AVD is intended to operate on a large scale, looking for malicious activity directed at the enterprise from the outside. Because it is working in an expanded environment, scale and speed become more important. Gillen said the team is confident of its ability to ramp up its speed.
“Our biggest problem right now is false positives,” he said — wrongly identifying traffic as possibly malicious. This is a critical metric of success because in order for a tool to produce intelligence that can be acted upon immediately and automatically, it must severely limit the amount of legitimate activity that is blocked. Otherwise it could do more harm than good.

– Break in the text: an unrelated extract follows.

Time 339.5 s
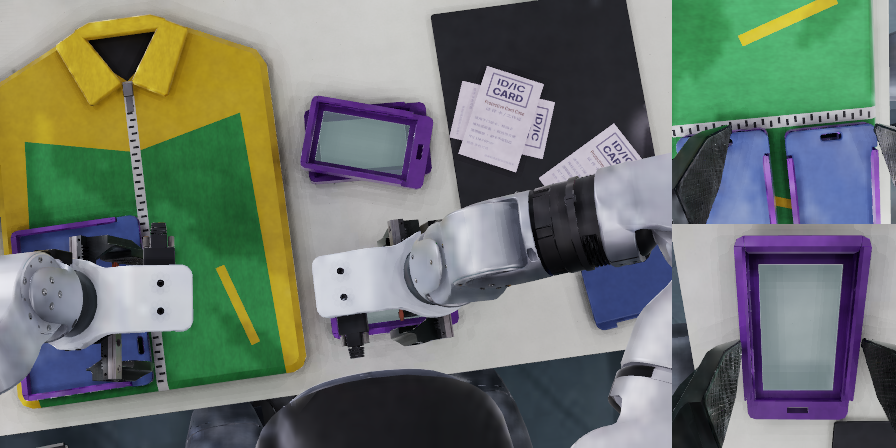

AVD now has proven itself capable of detecting 80 percent of bad traffic that has been missed by other tools, “which we are very pleased with ,” Gillen said. “But we’re trying to get the false positives down to 10 percent or lower.”
Gillen didn’t say exactly what the false positive rate is now, except that it is significantly above the 10 percent threshold.
Although the AVD project still is in the prototyping stage and some basic engineering still is being done on it, advances in its capabilities at this point are coming more from tweaking the software rather than making substantial changes. “It’s a matter of tuning the features we want, doing a lot of work on the triage,” that will let a variety of algorithms produce a consensus conclusion about behavior, he said.
Oak Ridge is not building commercial products, but when the technology is advanced beyond the prototype stage, it can be licensed to companies for commercialization.
AVD as it is envisioned now would operate much like a more traditional Intrusion Detection System, gathering its data for analysis at a single point in the network. Although the analysis of larger amounts of data could be scaled up with increased computing power, the more vexing problem again is bringing together data in a timely way that has been gathered from multiple sensors on a national or even global scale.
Is this practical? “That’s an interesting research challenge,” Gillen said, indicating that it might be some time yet before it enters the realm of the practical.